Investing in real estate is all about the numbers, and your Cap Rate is one of the most important calculations. Learn more about what is a good cap rate and the numerous factors that affect it.
What is a Cap Rate?
A cap rate, or capitalization rate, is simply the estimated rate of return on an investment property. To calculate the capitalization rate, you simply divide the net operating income (NOI) by the current market value of the property. The net operating income is the annual cash flow generated by the property minus the operating expenses.
Cap Rate = (Annual Cash Flow – Operating Expenses) / Current Market Value
Most real estate investors simply refer to the capitalization rate as “cap rate,” and it is expressed as a percentage. This percentage is meant to convey the amount of risk associated with a property. A high cap rate implies more risk, while a low cap rate assumes less risk.
So, what is a good cap rate? A good cap rate depends on a variety of external factors such as location, interest rates, and other demographic information.

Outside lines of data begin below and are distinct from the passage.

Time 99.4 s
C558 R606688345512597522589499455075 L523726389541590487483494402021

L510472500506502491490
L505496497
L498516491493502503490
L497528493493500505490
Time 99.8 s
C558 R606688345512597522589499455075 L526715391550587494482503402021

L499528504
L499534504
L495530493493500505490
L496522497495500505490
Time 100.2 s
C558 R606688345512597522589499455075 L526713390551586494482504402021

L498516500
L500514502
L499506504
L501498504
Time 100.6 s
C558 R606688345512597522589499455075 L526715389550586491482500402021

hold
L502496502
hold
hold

Factors that Affect A Good Cap Rate
There are several factors that affect a good cap rate of an investment property, in particular: location, market, asset type, and current interest rates.
Location + Local Market
There is a reason that “location, location, location” is one of the oldest sayings in real estate. Location plays a significant role in driving demand for the property. And the supply of good investments in a location drives the value of the real estate, almost more than any other factor. Thus, we see the impact of location on real estate investments.

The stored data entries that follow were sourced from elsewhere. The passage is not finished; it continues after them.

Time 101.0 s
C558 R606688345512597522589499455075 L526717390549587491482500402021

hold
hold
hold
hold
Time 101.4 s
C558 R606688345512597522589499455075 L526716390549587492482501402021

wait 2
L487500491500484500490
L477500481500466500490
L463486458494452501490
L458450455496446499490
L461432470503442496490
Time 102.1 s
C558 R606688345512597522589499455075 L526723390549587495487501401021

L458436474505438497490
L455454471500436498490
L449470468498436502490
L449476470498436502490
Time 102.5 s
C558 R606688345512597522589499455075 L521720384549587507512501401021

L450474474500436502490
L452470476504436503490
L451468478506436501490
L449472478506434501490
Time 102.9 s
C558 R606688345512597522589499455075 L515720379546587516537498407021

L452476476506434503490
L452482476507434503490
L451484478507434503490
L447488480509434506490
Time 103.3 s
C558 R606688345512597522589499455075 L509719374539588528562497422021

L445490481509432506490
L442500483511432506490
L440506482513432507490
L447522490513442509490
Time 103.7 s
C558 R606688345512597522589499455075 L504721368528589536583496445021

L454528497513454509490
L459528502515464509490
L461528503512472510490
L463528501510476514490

Drilling down into a specific location, the market can be defined as either the greater geographic area or the urban vs. suburban location within a metro area. Since current market values define cap rates, current market conditions are a crucial part of the cap rate calculation.

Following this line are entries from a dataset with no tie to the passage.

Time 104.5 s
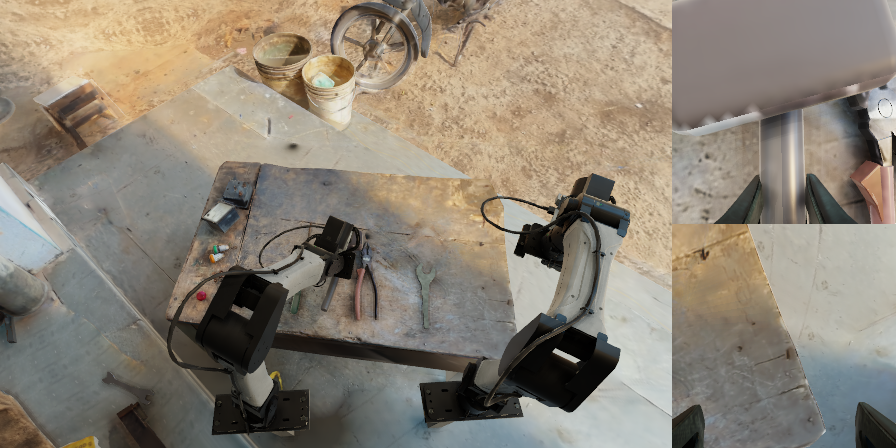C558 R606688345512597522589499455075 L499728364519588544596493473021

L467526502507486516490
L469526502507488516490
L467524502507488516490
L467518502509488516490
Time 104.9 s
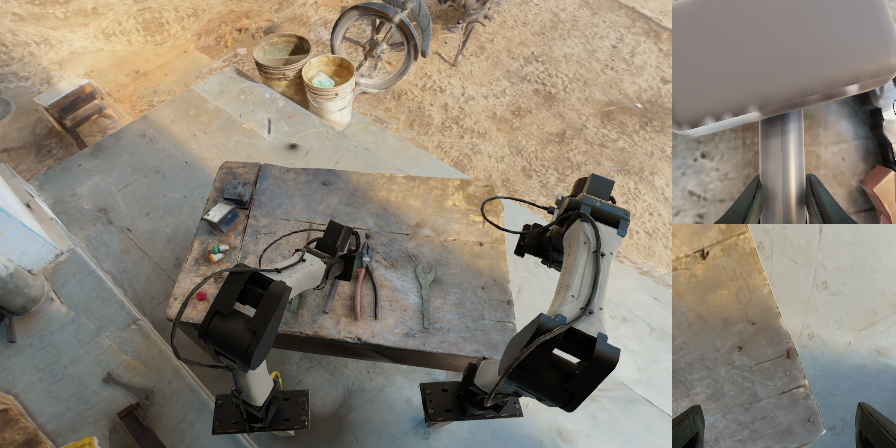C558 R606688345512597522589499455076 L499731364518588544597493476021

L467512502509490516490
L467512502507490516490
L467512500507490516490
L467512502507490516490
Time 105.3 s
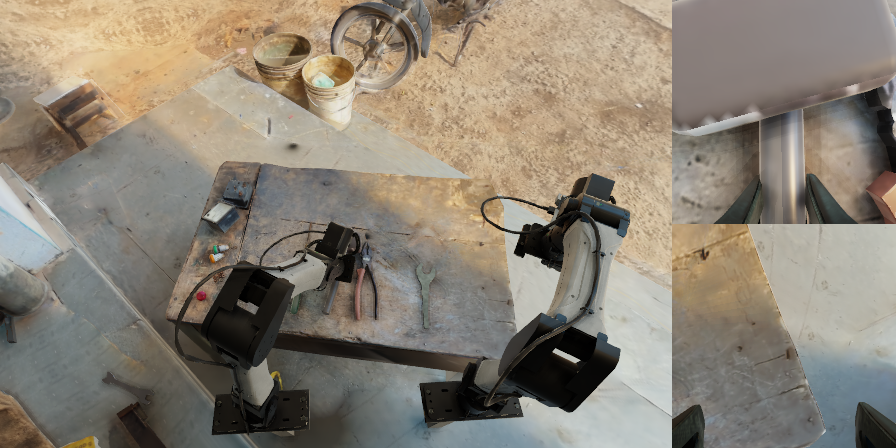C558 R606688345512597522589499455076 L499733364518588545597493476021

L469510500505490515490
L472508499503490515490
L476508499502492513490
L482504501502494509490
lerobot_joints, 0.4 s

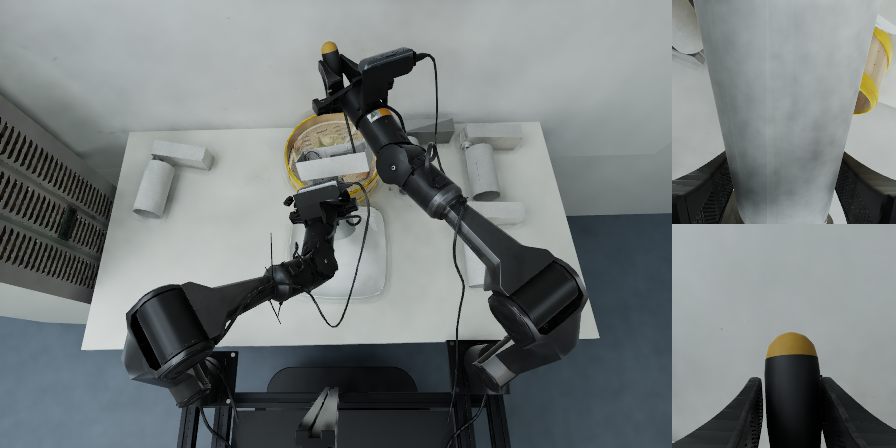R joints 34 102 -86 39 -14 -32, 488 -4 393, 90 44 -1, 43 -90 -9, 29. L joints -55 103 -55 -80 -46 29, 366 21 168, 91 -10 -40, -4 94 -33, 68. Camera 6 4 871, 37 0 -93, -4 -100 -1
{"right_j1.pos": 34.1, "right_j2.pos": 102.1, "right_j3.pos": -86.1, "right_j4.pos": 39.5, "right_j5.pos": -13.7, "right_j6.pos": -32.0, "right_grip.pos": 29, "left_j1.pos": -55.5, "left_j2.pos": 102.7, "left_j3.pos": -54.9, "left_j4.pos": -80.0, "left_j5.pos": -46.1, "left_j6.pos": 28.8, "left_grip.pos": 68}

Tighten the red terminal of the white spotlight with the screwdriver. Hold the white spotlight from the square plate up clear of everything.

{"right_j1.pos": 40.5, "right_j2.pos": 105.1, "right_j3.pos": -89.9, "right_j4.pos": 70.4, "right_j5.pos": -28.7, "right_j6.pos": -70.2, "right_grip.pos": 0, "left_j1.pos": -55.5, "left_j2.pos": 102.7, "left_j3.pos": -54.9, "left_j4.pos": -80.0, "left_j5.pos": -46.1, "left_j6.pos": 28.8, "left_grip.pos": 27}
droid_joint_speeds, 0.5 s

There are five primary types of real estate assets: single family homes and multi-family residences, plus retail, office, and Industrial buildings. Each property type carries its own unique risks that affect cap rates. For example, in an economic downturn, single family rentals are a much safer investment than a commercial property. Here’s why: While businesses may close in a tough economic climate, people always need a place to live.
The least intuitive part of a cap rate calculation is the interest rate. The rate at which you can borrow money significantly impacts the profitability of a real estate investment. Here is an example that shows how an interest rate can affect a good cap rate:
A property purchased for $100,000 generates $11,400 in revenue each year. The property was purchased with $80,000 financed at a 4% interest rate, with a monthly mortgage payment of $382 and the monthly operating expenses are $200.
Cap Rate = ($11,400 – (($382 + $200) x 12)) / $100,000
This property’s cap rate is over 4%.
Interest rates have a large effect on cap rates. If the interest rate goes up to 6% the cap rate drops to 3%. Difficult to predict and challenging to calculate, interest rates are the most complex element of achieving a good cap rate for your investment.
This article is for informational purposes only. For information specific to your investment situation, consult with a qualified tax adviser, CPA, financial planner or investment manager.